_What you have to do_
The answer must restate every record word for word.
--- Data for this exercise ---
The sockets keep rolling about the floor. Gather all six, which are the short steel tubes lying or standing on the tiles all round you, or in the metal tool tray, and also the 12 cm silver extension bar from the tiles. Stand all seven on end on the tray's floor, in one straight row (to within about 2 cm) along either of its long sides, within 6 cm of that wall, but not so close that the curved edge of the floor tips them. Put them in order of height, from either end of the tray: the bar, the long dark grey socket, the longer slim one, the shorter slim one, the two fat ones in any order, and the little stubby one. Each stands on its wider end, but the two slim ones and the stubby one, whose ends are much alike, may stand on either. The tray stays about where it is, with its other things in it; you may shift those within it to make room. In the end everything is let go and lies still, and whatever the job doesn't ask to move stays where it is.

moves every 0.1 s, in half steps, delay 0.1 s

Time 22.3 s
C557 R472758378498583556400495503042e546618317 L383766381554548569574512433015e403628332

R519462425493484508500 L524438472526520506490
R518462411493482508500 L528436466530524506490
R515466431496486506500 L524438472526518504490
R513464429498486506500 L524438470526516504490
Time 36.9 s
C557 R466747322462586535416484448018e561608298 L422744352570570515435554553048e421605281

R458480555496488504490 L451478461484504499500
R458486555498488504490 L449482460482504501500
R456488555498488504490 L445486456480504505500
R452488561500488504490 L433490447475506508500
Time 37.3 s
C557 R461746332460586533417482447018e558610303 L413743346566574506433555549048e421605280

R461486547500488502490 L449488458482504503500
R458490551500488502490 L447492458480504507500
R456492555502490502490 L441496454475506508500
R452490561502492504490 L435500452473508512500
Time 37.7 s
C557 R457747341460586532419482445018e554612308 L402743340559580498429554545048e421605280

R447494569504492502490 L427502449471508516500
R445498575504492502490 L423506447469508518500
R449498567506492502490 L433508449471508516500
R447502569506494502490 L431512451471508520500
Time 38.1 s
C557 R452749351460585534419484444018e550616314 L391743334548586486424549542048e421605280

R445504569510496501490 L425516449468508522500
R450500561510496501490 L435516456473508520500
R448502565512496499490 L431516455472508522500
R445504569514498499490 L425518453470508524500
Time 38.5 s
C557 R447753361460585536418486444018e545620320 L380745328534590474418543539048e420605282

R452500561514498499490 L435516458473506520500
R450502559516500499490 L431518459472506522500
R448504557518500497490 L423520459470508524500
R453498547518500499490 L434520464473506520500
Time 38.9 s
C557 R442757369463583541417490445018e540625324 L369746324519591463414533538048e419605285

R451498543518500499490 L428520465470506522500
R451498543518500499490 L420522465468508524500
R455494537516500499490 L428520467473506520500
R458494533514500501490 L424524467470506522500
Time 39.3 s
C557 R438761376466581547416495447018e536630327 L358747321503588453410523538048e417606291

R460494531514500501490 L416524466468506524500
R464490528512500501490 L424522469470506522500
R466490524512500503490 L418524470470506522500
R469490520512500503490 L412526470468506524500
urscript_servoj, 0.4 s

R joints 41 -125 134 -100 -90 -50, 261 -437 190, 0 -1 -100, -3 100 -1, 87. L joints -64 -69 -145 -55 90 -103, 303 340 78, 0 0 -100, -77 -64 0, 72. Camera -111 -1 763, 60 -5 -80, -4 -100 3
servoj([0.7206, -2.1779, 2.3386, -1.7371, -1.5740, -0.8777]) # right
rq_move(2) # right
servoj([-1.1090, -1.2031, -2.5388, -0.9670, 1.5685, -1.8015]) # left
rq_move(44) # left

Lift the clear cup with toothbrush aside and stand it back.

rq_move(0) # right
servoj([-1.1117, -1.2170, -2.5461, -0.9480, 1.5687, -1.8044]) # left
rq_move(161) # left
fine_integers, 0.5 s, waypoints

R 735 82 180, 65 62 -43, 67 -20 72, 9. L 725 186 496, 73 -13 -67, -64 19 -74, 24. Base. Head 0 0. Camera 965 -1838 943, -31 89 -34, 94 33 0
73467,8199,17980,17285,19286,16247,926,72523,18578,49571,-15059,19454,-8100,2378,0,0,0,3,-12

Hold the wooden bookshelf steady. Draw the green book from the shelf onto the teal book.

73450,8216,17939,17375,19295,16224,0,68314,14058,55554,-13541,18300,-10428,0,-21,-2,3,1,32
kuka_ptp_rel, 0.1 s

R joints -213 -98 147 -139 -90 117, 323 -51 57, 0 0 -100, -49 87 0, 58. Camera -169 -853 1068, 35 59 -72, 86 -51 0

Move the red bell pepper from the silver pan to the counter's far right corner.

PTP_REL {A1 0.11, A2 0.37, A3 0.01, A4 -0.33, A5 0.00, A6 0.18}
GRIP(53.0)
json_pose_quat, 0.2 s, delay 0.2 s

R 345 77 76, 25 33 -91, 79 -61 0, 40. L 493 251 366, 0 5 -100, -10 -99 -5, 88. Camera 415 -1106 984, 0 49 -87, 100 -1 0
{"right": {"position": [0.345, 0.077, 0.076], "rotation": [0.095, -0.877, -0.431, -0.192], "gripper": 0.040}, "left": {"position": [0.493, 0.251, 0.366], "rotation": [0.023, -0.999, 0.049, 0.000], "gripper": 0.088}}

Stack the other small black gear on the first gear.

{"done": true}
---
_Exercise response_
The sockets keep rolling about the floor. Gather all six, which are the short steel tubes lying or standing on the tiles all round you, or in the metal tool tray, and also the 12 cm silver extension bar from the tiles. Stand all seven on end on the tray's floor, in one straight row (to within about 2 cm) along either of its long sides, within 6 cm of that wall, but not so close that the curved edge of the floor tips them. Put them in order of height, from either end of the tray: the bar, the long dark grey socket, the longer slim one, the shorter slim one, the two fat ones in any order, and the little stubby one. Each stands on its wider end, but the two slim ones and the stubby one, whose ends are much alike, may stand on either. The tray stays about where it is, with its other things in it; you may shift those within it to make room. In the end everything is let go and lies still, and whatever the job doesn't ask to move stays where it is.

moves every 0.1 s, in half steps, delay 0.1 s

Time 22.3 s
C557 R472758378498583556400495503042e546618317 L383766381554548569574512433015e403628332

R519462425493484508500 L524438472526520506490
R518462411493482508500 L528436466530524506490
R515466431496486506500 L524438472526518504490
R513464429498486506500 L524438470526516504490
Time 36.9 s
C557 R466747322462586535416484448018e561608298 L422744352570570515435554553048e421605281

R458480555496488504490 L451478461484504499500
R458486555498488504490 L449482460482504501500
R456488555498488504490 L445486456480504505500
R452488561500488504490 L433490447475506508500
Time 37.3 s
C557 R461746332460586533417482447018e558610303 L413743346566574506433555549048e421605280

R461486547500488502490 L449488458482504503500
R458490551500488502490 L447492458480504507500
R456492555502490502490 L441496454475506508500
R452490561502492504490 L435500452473508512500
Time 37.7 s
C557 R457747341460586532419482445018e554612308 L402743340559580498429554545048e421605280

R447494569504492502490 L427502449471508516500
R445498575504492502490 L423506447469508518500
R449498567506492502490 L433508449471508516500
R447502569506494502490 L431512451471508520500
Time 38.1 s
C557 R452749351460585534419484444018e550616314 L391743334548586486424549542048e421605280

R445504569510496501490 L425516449468508522500
R450500561510496501490 L435516456473508520500
R448502565512496499490 L431516455472508522500
R445504569514498499490 L425518453470508524500
Time 38.5 s
C557 R447753361460585536418486444018e545620320 L380745328534590474418543539048e420605282

R452500561514498499490 L435516458473506520500
R450502559516500499490 L431518459472506522500
R448504557518500497490 L423520459470508524500
R453498547518500499490 L434520464473506520500
Time 38.9 s
C557 R442757369463583541417490445018e540625324 L369746324519591463414533538048e419605285

R451498543518500499490 L428520465470506522500
R451498543518500499490 L420522465468508524500
R455494537516500499490 L428520467473506520500
R458494533514500501490 L424524467470506522500
Time 39.3 s
C557 R438761376466581547416495447018e536630327 L358747321503588453410523538048e417606291

R460494531514500501490 L416524466468506524500
R464490528512500501490 L424522469470506522500
R466490524512500503490 L418524470470506522500
R469490520512500503490 L412526470468506524500
urscript_servoj, 0.4 s

R joints 41 -125 134 -100 -90 -50, 261 -437 190, 0 -1 -100, -3 100 -1, 87. L joints -64 -69 -145 -55 90 -103, 303 340 78, 0 0 -100, -77 -64 0, 72. Camera -111 -1 763, 60 -5 -80, -4 -100 3
servoj([0.7206, -2.1779, 2.3386, -1.7371, -1.5740, -0.8777]) # right
rq_move(2) # right
servoj([-1.1090, -1.2031, -2.5388, -0.9670, 1.5685, -1.8015]) # left
rq_move(44) # left

Lift the clear cup with toothbrush aside and stand it back.

rq_move(0) # right
servoj([-1.1117, -1.2170, -2.5461, -0.9480, 1.5687, -1.8044]) # left
rq_move(161) # left
fine_integers, 0.5 s, waypoints

R 735 82 180, 65 62 -43, 67 -20 72, 9. L 725 186 496, 73 -13 -67, -64 19 -74, 24. Base. Head 0 0. Camera 965 -1838 943, -31 89 -34, 94 33 0
73467,8199,17980,17285,19286,16247,926,72523,18578,49571,-15059,19454,-8100,2378,0,0,0,3,-12

Hold the wooden bookshelf steady. Draw the green book from the shelf onto the teal book.

73450,8216,17939,17375,19295,16224,0,68314,14058,55554,-13541,18300,-10428,0,-21,-2,3,1,32
kuka_ptp_rel, 0.1 s

R joints -213 -98 147 -139 -90 117, 323 -51 57, 0 0 -100, -49 87 0, 58. Camera -169 -853 1068, 35 59 -72, 86 -51 0

Move the red bell pepper from the silver pan to the counter's far right corner.

PTP_REL {A1 0.11, A2 0.37, A3 0.01, A4 -0.33, A5 0.00, A6 0.18}
GRIP(53.0)
json_pose_quat, 0.2 s, delay 0.2 s

R 345 77 76, 25 33 -91, 79 -61 0, 40. L 493 251 366, 0 5 -100, -10 -99 -5, 88. Camera 415 -1106 984, 0 49 -87, 100 -1 0
{"right": {"position": [0.345, 0.077, 0.076], "rotation": [0.095, -0.877, -0.431, -0.192], "gripper": 0.040}, "left": {"position": [0.493, 0.251, 0.366], "rotation": [0.023, -0.999, 0.049, 0.000], "gripper": 0.088}}

Stack the other small black gear on the first gear.

{"done": true}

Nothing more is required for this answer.